[RISCV] Combine vmerge_vl allones -> vmv_v_v, vmv_v_v splat(x) -> vmv_v_x #170539

lukel97 · 2025-12-03T19:23:31Z

Stacked on #170536

An upcoming patch aims to remove the last use of @llvm.experimental.vp.splat in RISCVCodegenPrepare by replacing it with a vp_merge of a regular splat.

A vp_merge will get lowered to vmerge_vl, and if we combine vmerge_vl of a splat to vmv_v_x we can get the same behaviour as the vp.splat intrinsic.

This adds the two combines needed. It was easier to do the combines on _vl nodes rather than on vp_merge itself, since the types are already legal for _vl nodes.

llvmbot · 2025-12-03T19:24:07Z

@llvm/pr-subscribers-backend-risc-v

Author: Luke Lau (lukel97)

Changes

Stacked on #170536

An upcoming patch aims to remove the last use of @llvm.experimental.vp.splat in RISCVCodegenPrepare by replacing it with a vp_merge of a regular splat.

A vp_merge will get lowered to vmerge_vl, and if we combine vmerge_vl of a splat to vmv_v_x we can get the same behaviour as the vp.splat intrinsic.

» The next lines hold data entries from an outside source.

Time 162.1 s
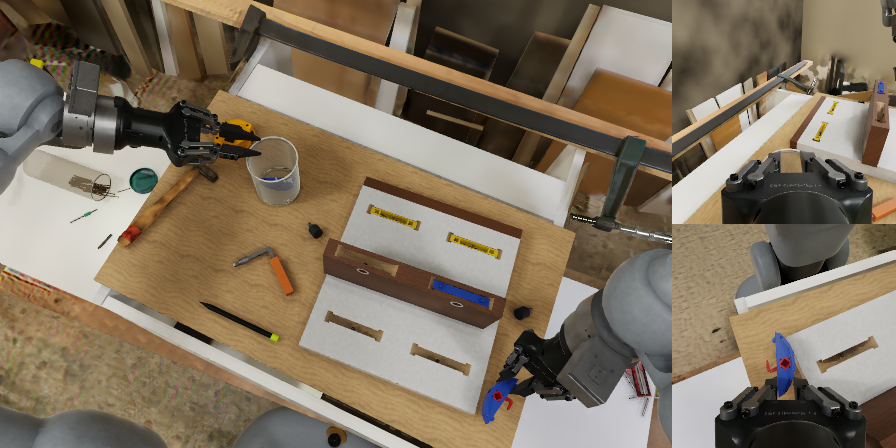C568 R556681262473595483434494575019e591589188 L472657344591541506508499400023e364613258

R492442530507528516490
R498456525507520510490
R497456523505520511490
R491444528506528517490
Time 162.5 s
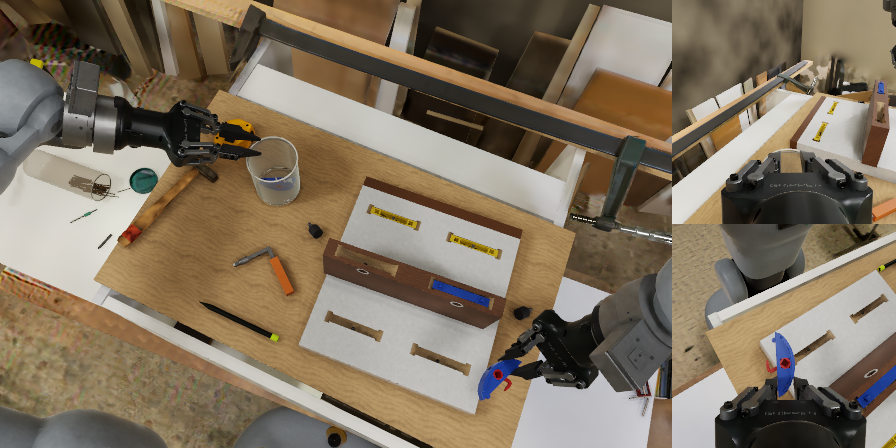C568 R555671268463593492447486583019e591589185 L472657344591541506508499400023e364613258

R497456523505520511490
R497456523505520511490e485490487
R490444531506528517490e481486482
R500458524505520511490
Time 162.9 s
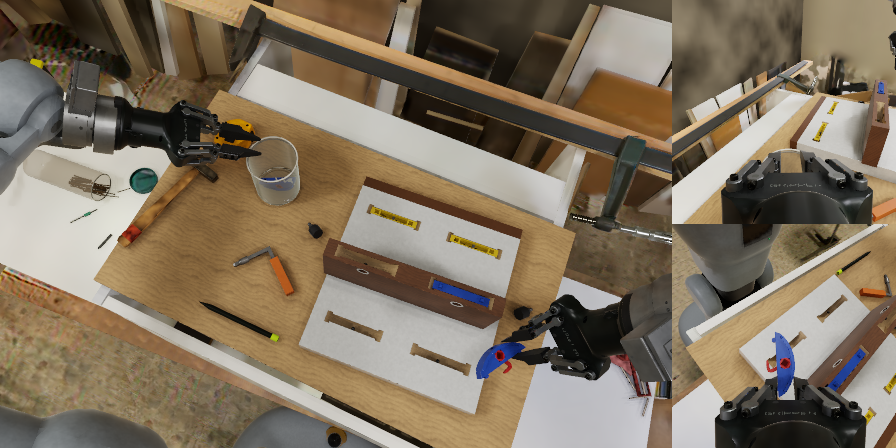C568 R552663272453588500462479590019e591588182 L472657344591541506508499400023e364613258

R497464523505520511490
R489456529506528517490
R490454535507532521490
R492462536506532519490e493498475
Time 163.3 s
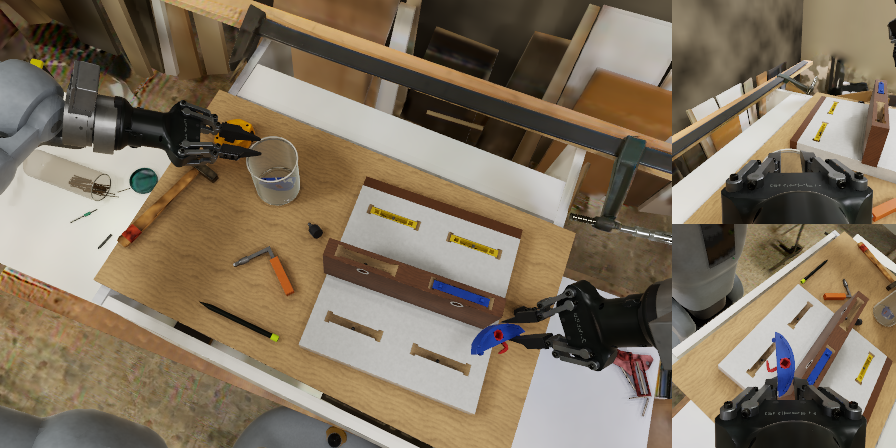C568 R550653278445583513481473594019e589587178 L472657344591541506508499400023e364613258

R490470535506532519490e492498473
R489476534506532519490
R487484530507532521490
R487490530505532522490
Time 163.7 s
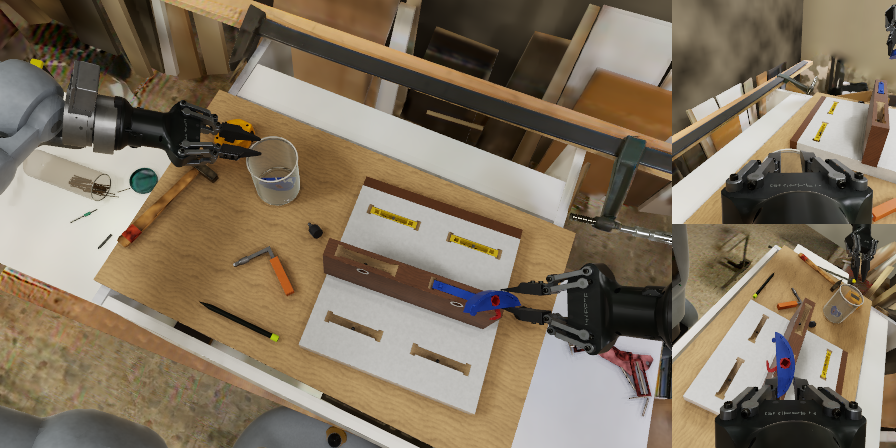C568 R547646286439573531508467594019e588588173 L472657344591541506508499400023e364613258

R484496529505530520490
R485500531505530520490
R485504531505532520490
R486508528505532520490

This adds the two combines needed. It was easier to do the combines on _vl nodes rather than on vp_merge itself, since the types are already legal for _vl nodes.

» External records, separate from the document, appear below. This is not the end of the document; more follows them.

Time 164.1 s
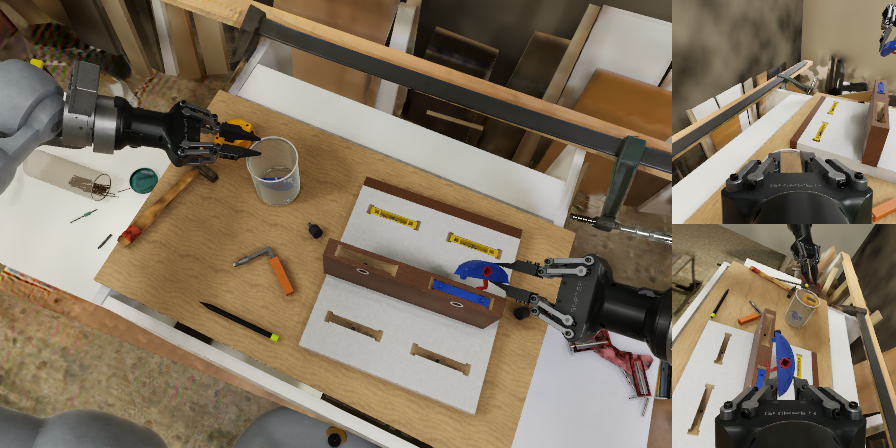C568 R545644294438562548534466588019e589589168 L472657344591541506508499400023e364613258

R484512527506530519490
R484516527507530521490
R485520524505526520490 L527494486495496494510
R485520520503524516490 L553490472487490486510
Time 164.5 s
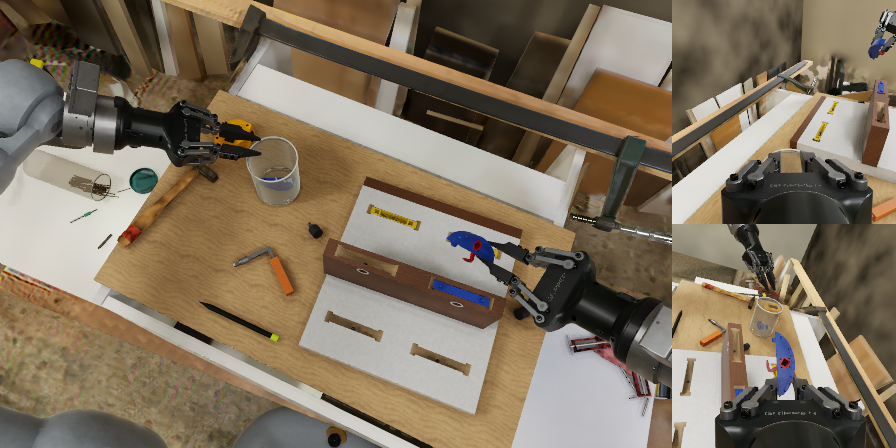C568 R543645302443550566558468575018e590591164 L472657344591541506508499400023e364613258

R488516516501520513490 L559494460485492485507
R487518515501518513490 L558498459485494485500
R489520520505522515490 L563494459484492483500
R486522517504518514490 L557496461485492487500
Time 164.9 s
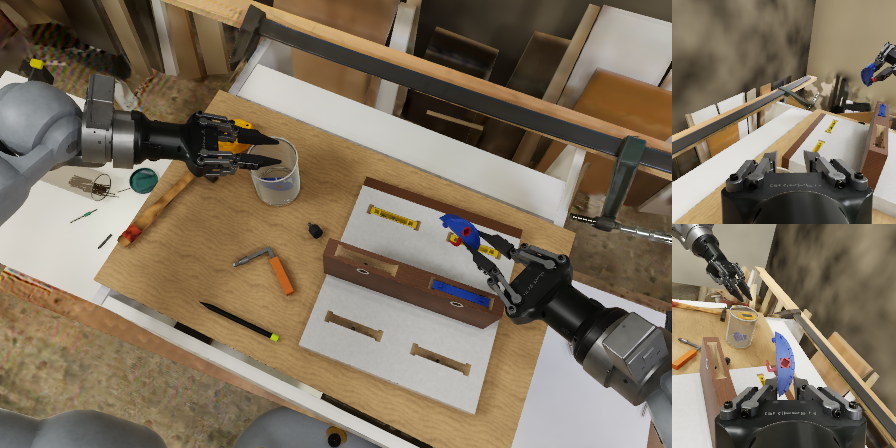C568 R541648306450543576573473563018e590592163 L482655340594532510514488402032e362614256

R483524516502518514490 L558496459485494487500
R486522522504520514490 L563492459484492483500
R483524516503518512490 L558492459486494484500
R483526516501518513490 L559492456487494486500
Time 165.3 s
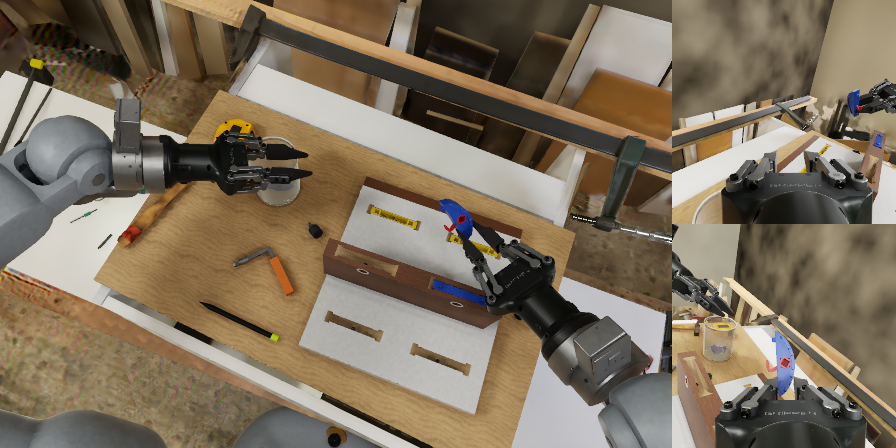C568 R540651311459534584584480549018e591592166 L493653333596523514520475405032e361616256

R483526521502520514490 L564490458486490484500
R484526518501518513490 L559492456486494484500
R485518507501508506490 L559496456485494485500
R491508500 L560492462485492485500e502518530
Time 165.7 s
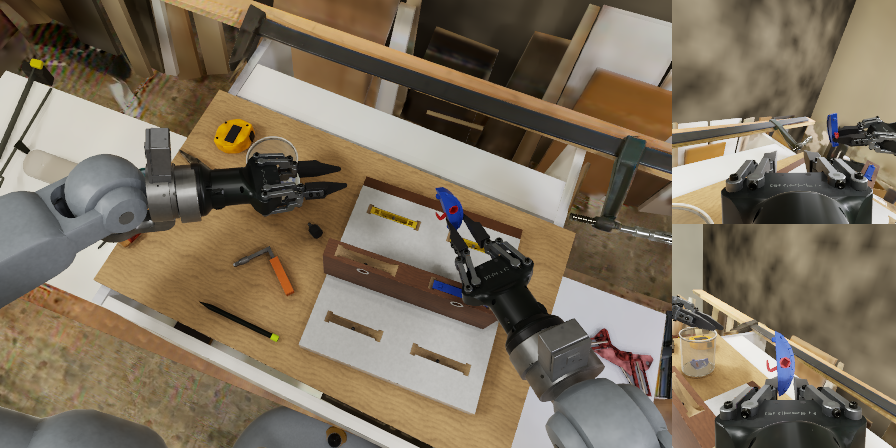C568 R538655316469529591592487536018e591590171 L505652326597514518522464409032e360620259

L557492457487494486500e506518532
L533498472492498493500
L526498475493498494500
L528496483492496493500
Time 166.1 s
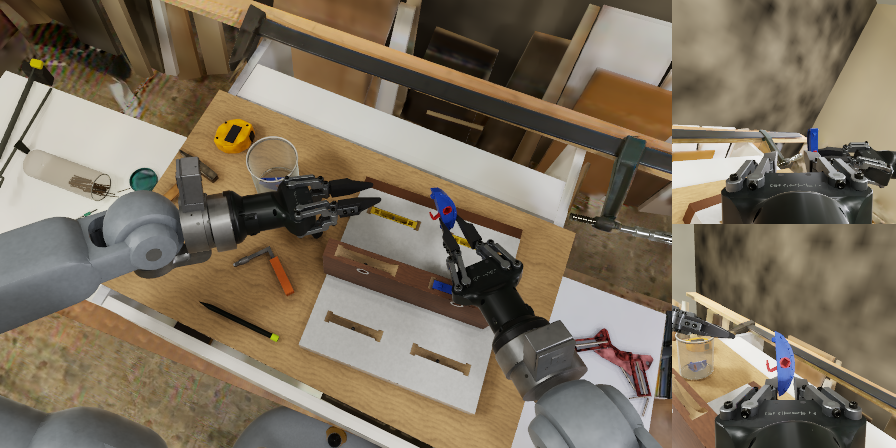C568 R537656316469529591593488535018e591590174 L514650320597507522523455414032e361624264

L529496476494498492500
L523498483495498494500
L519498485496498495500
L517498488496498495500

Full diff: https://github.com/llvm/llvm-project/pull/170539.diff

6 Files Affected:

(modified) llvm/lib/Target/RISCV/RISCVISelLowering.cpp (+38)
(modified) llvm/lib/Target/RISCV/RISCVVectorPeephole.cpp (+21-2)
(modified) llvm/test/CodeGen/RISCV/rvv/fixed-vectors-vpmerge.ll (+45)
(modified) llvm/test/CodeGen/RISCV/rvv/vmv.v.v-peephole.ll (+11)
(modified) llvm/test/CodeGen/RISCV/rvv/vmv.v.v-peephole.mir (+20)
(modified) llvm/test/CodeGen/RISCV/rvv/vpmerge-sdnode.ll (+45)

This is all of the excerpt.